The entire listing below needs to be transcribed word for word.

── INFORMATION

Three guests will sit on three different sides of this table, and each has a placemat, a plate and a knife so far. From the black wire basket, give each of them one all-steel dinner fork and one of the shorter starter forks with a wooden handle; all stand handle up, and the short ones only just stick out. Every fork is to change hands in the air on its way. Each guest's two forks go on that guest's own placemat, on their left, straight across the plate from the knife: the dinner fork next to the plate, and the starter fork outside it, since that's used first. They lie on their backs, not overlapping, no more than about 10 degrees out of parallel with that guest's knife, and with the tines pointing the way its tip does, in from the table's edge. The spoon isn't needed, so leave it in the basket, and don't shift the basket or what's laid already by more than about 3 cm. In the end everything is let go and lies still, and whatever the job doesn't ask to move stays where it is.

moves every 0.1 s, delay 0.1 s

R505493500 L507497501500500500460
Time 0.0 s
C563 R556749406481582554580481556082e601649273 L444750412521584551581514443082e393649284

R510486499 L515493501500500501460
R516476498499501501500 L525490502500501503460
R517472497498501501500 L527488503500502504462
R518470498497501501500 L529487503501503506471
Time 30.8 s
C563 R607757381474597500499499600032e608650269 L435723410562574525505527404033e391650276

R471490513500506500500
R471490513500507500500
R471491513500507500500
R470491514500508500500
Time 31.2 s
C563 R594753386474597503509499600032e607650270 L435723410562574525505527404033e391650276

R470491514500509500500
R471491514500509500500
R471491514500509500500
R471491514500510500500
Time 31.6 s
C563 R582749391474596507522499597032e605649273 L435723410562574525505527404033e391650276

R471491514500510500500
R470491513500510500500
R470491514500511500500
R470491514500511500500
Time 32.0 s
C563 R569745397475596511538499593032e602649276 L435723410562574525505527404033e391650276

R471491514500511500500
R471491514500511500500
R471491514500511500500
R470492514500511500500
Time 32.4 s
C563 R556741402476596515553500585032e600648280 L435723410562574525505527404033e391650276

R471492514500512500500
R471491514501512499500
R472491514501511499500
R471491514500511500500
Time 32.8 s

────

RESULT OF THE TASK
Three guests will sit on three different sides of this table, and each has a placemat, a plate and a knife so far. From the black wire basket, give each of them one all-steel dinner fork and one of the shorter starter forks with a wooden handle; all stand handle up, and the short ones only just stick out. Every fork is to change hands in the air on its way. Each guest's two forks go on that guest's own placemat, on their left, straight across the plate from the knife: the dinner fork next to the plate, and the starter fork outside it, since that's used first. They lie on their backs, not overlapping, no more than about 10 degrees out of parallel with that guest's knife, and with the tines pointing the way its tip does, in from the table's edge. The spoon isn't needed, so leave it in the basket, and don't shift the basket or what's laid already by more than about 3 cm. In the end everything is let go and lies still, and whatever the job doesn't ask to move stays where it is.

moves every 0.1 s, delay 0.1 s

R505493500 L507497501500500500460
Time 0.0 s
C563 R556749406481582554580481556082e601649273 L444750412521584551581514443082e393649284

R510486499 L515493501500500501460
R516476498499501501500 L525490502500501503460
R517472497498501501500 L527488503500502504462
R518470498497501501500 L529487503501503506471
Time 30.8 s
C563 R607757381474597500499499600032e608650269 L435723410562574525505527404033e391650276

R471490513500506500500
R471490513500507500500
R471491513500507500500
R470491514500508500500
Time 31.2 s
C563 R594753386474597503509499600032e607650270 L435723410562574525505527404033e391650276

R470491514500509500500
R471491514500509500500
R471491514500509500500
R471491514500510500500
Time 31.6 s
C563 R582749391474596507522499597032e605649273 L435723410562574525505527404033e391650276

R471491514500510500500
R470491513500510500500
R470491514500511500500
R470491514500511500500
Time 32.0 s
C563 R569745397475596511538499593032e602649276 L435723410562574525505527404033e391650276

R471491514500511500500
R471491514500511500500
R471491514500511500500
R470492514500511500500
Time 32.4 s
C563 R556741402476596515553500585032e600648280 L435723410562574525505527404033e391650276

R471492514500512500500
R471491514501512499500
R472491514501511499500
R471491514500511500500
Time 32.8 s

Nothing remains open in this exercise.